Firstly, it's too early to lean on job numbers in the 2011 calender. The US Economic recovery is stair stepping higher and thats not a secret. The larger issue is the solvency of Europe and what happens with the Yuan. The Trade to watch is Gold, the sectors to watch are Technology and the speed which you recieve broadcasting to your handset/tablet, and Social Networking actually monetizing which will become evident to the Goldman Partners in the Private FaceBook (unregulated) transaction at $2million a pop. Lastly, Tim Geithner says our creditcard expires March 15th 2011, and has no security code on the back to save us.
In Europe, the FTSE 100 index of leading British shares was down 29.83 points, or 0.5 percent, at 5,989.68 while Germany's DAX fell 18.81 points, or 0.3 percent, to 6,962.58. The CAC-40 in France was 23.41 points, or 0.6 percent, lower at 3,881.01.

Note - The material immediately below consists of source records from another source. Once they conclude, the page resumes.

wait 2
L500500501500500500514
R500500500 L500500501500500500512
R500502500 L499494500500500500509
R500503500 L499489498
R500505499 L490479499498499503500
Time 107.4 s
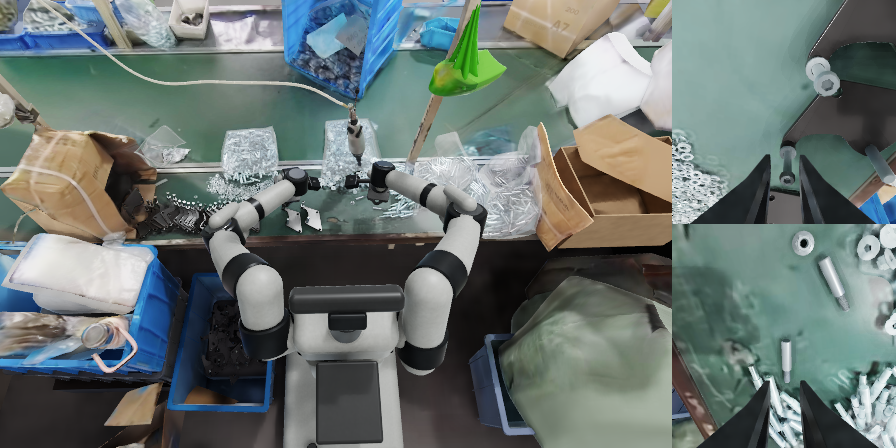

Wall Street was heading for a lower opening, too -- Dow futures were down 15 points at 11,631 while the broader Standard & Poor's 500 futures fell 2.7 to 1,267.50. How the U.S. actually opens and how markets in general end the first trading week of the year will likely hinge on how the monthly nonfarm payrolls data look. The figures, which often set the tone in markets for a week or two, have taken on greater significance following a survey on Wednesday by the ADP agency showing U.S. employers added a massive 297,000 private sector jobs in December. That was way up on November's 92,000 and significantly ahead of market expectations for a 100,000 increase.
Analysts have been quick to raise their predictions for Friday's government report, despite fairly disappointing weekly jobless claims figures Thursday, and the expectation now is that around 180,000 jobs, both private and public, were added over the month, up from predictions of 140,000 before the ADP's survey. Some investment houses are predicting double that.
The scale of the upward revisions have been so great that there's now plenty of room for disappointment, especially as December figures are often distorted by seasonal factors to do with the Christmas shopping season and the weather, analysts said. "We are mindful of the ADP possibly overestimating the true extent of improvement at this stage," said Derek Halpenny, an analyst at the Bank of Tokyo-Mitsubishi UFJ. "Some of the largest overestimates have come in December." More jobs in the U.S. is good news for stocks because it signifies that the world's largest economy is growing faster than before.
However, faster jobs growth could also prompt the Federal Reserve to start withdrawing its monetary stimulus sooner than previously expected. As well as cutting its key interest rate to near zero percent, the Fed has authorized two massive money injections into the U.S. economy and is currently in the middle of a $600 billion effort. Tentative concerns that the Fed may soon alter course seemed to weigh on stocks in the immediate aftermath of the upbeat ADP jobs survey but the optimists soon took charge -- after all, higher growth means bigger profits and earnings. The dollar rallied on the back of a sharp spike in Treasury yields. That means that holding dollars is more attractive because the returns are potentially greater. By late morning London time, the euro was down 0.2 percent at $1.2979 while the dollar was up 0.2 percent at 83.51 yen.